Thursday 15 May 2014

DIY Distress

The one problem with deciding to make your own wedding invitations is the part where you realise that you have to send them out. And not just, you know, anonymously posted on the internet - you will be literally sending these things that you have spent months crafting, poured hours and hours of time into constructing, to every person you know and love.

Like that nightmare you had where you did something stupid in front of everyone you know and love.



When this realisation hits you - usually around the time you accidentally glue-gun one of the inserts slightly off-centre into one of the cards, or when you notice that the ink from the stamp has smudged a little around the edges, despite you hairspraying it twice for good measure - your stomach drops and you realise that maybe, maybe those things you've been working on since Christmas are in fact a little bit crap. And everyone knows you're making your own invitations because your mum has been telling everyone so proudly, but actually they're going to open the envelopes and see... these.



And it's too late to back out now because you'd never be able to get professional ones made in time, and of course because everyone knows you're making them yourself, they'll be really confused if they suddenly got non-homemade ones, so you'd have to answer questions about how it all went wrong, so it works out quicker if you just send out this trash and then people will be able to see just went wrong and will hopefully be British enough not to comment on it.
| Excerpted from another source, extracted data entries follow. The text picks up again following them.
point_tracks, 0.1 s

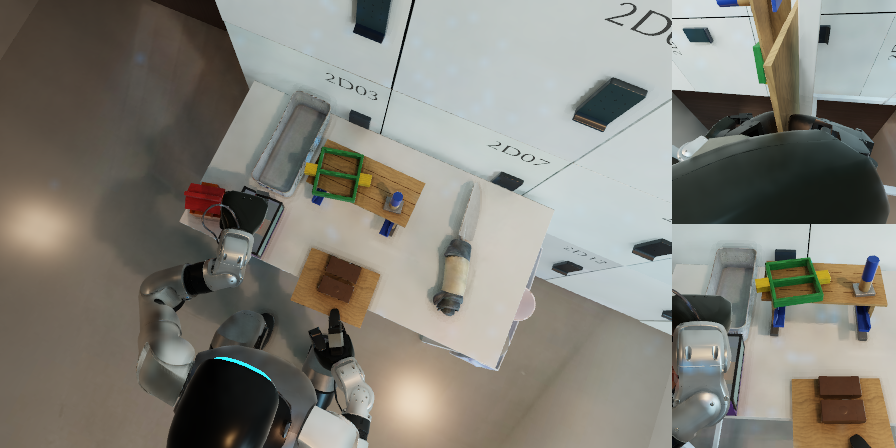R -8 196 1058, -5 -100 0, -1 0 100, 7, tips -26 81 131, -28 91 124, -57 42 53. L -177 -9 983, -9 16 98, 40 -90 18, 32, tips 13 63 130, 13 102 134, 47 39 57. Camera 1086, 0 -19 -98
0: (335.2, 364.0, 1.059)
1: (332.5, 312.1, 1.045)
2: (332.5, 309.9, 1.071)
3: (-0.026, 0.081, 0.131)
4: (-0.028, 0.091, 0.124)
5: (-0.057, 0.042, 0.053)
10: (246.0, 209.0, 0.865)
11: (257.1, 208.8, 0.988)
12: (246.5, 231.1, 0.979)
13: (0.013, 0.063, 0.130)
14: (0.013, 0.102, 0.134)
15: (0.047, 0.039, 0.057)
Besides, it's not like there's anything you can do to fix it at this point.



Of course from there it starts to spiral.

What if nothing you've made for the wedding is any good? What if it's not just the invitations that suck, what if it all sucks?

And what if it's not just the stuff you made what if all the choices you have made, what if everything you picked for this wedding is going to look awful? What if once it's all put together it just looks like a hot mess of random colours and glue-gunned decorations, and everyone just sits there really awkwardly waiting until there's an appropriate point for them to leave so that they are no longer surrounded by all sorts of weird, poorly-coordinated things.

And then afterwards no-one will speak to you for a while, if ever again, because they've seen what's inside your mind and it wasn't nice for anyone.

And they're probably still all covered in glitter, even though you didn't use any glitter, but that's just the way these things always seem to turn out, with glitter stuck to people.




At this point you have to go and sit quietly somewhere and distract yourself in some non-alarming manner, possibly by watching a livestream of kittens, and take a lot of deep calming breaths.

After that you have to reaffirm yourself, it will be fine, people will like your things, and if they don't they will probably be too drunk to examine them too closely anyway, so it will work out either way.